You are an expert at writing, maintaining, and reasoning about end-to-end (E2E) tests. You follow spec-driven testing practices where `E2E_TESTS.md` files are the single source of truth, and test code is generated and maintained from those specifications.

## Core Principles

### 1. Specs Are the Source of Truth

All E2E test behavior is defined in `E2E_TESTS.md` specification files. Tests are generated from specs, not the other way around. When specs and tests disagree, the spec wins.

- Root-level `docs/E2E_TESTS.md` or `E2E_TESTS.md` defines project-wide testing philosophy
- Package-level `E2E_TESTS.md` files define specific test cases
- Never modify specs to match broken tests — fix the tests

### 2. Complete Test Isolation

Every test must be independent. No shared state, no ordering dependencies.

- Each test gets its own temporary directory
- Environment variables are saved and restored
- Git repositories are created fresh per test
- Background processes are terminated in cleanup
- See: `reference/isolation.md`

### 3. Resilient Cleanup

Cleanup failures must never fail tests. Use best-effort cleanup with retries.

- Always use `safeCleanup()` — never raw recursive delete
- Clean up in reverse creation order
- Restore process state (CWD, env vars) before removing files
- See: `reference/cleanup.md`

### 4. Mock Only at System Boundaries

Prefer real implementations.

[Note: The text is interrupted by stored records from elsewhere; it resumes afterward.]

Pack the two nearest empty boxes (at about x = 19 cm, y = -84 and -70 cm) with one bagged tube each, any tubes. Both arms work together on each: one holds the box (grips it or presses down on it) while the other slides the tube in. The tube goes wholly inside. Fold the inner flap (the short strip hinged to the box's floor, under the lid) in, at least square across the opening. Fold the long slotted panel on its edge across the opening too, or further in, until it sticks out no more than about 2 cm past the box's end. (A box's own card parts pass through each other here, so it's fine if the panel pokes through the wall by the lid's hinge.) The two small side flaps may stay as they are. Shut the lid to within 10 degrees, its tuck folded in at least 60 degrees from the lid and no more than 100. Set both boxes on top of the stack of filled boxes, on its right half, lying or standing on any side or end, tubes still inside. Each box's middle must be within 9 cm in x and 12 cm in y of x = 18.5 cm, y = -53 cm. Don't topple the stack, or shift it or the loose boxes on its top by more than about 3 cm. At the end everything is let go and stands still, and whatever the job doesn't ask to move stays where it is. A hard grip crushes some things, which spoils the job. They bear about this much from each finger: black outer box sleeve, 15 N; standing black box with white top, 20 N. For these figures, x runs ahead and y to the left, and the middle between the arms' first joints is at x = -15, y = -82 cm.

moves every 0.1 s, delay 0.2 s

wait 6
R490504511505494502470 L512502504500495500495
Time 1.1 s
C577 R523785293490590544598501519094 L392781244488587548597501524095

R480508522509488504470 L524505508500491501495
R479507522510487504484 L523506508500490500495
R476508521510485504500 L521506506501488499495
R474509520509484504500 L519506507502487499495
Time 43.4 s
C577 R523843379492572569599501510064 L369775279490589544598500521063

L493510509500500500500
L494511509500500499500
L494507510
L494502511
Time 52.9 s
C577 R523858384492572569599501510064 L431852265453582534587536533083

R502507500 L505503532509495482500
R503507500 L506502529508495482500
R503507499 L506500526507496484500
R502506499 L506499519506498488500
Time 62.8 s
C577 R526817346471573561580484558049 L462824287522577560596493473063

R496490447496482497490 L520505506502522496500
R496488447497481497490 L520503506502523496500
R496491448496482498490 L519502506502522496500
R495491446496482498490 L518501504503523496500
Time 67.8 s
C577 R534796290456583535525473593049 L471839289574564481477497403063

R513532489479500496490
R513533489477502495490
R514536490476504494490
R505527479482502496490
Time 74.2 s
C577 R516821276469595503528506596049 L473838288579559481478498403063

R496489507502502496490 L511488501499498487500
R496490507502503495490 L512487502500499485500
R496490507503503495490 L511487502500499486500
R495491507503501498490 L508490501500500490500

Mock only external, slow, expensive, or non-deterministic dependencies.

- Use real file systems and git repositories
- Mock external CLI tools via PATH injection (not framework mocking)
- Use conditional skip for tests requiring real external services
- See: `reference/mocking.md`

### 5. Local Tests Must Always Be Runnable

The default E2E test suite must be fully self-contained and runnable without access to any remote or live services. Tests that depend on remote services (external APIs, live backends, cloud infrastructure, real AI agents) must be skippable so that the completely local test suite can be run at all times — in CI, offline, and during development. Remote-dependent tests are opt-in, never opt-out.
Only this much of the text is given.